Per capire meglio basterebbe scorrere le cifre del turn-over nel Parlamento italiano nelle ultime due legislature, pari al 66-67%: il che significa che su dieci parlamentari in carica oggi solo tre potrebbero aspirare alla lotteria della riconferma, dovendo, peraltro, scontare anche la probabilissima punizione, autoindotta, del taglio dei deputati e senatori.

A spanne, dunque, chi è oggi in Parlamento avrebbe, dopo la conferma della riforma costituzionale, una possibilità statistica di rientro pari al 15-17%. Un po’ poco per accettare di far finire la legislatura trentasei mesi prima.

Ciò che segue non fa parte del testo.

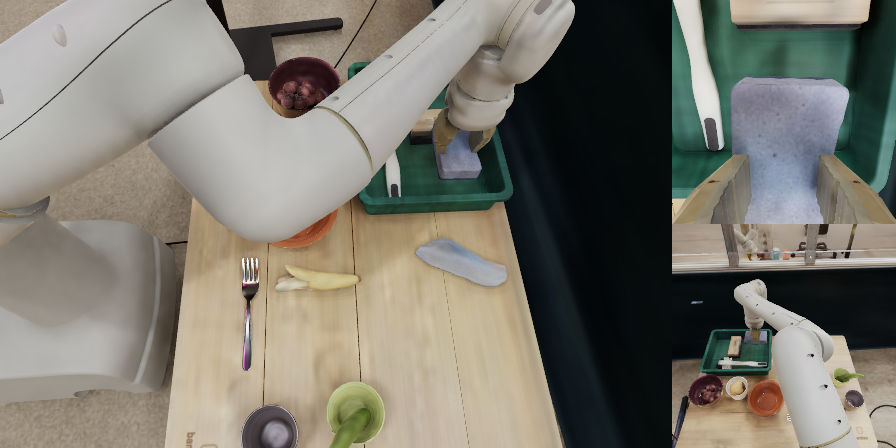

Dunque per il momento le elezioni anticipate non sono alle viste perché l’aver piazzato il referendum costituzionale il 29 marzo ha significato concretamente impedire ogni possibilità di tornare al voto prima dello svolgimento della consultazione popolare, per eleggere, oltretutto, un Parlamento nel formato attuale, con indubbio beneficio per le formazioni medie e piccole. Peraltro, il problema del governo non è di contenuto programmatico, pur rilevante, per i palati più sofisticati: di questi tempi il contenuto viene messo sempre in coda al primum vivere.

Il problema che vede convergere la paturnia renziana con quella dei grilli sparsi, è, ridotto all’osso, di “questo” assetto di governo, che si vuole rimuovere per crearne uno nuovo. Come andrà a finire lo vedremo nel breve. Di certo, però, c’è che l’equilibrio politico nazionale, soprattutto se il referendum costituzionale dovesse approvare il taglio drastico dei parlamentari, sembra disegnare un nuovo assetto bipolare, che consegna al Pd il ruolo di egemone nell’area sinistra e alla Lega il simmetrico compito di aggregatore a destra, spazzando via possibilità terze (leggi centriste). Vedremo, dunque, come interpreterà questo nuovo tempo Italia Viva.

Nel frattempo non chiedete agli eccellenti laboratori di analisi dello Spallanzani se si tratta d’influenza o di coronavirus. Quella che ha preso il Conte II, intendo.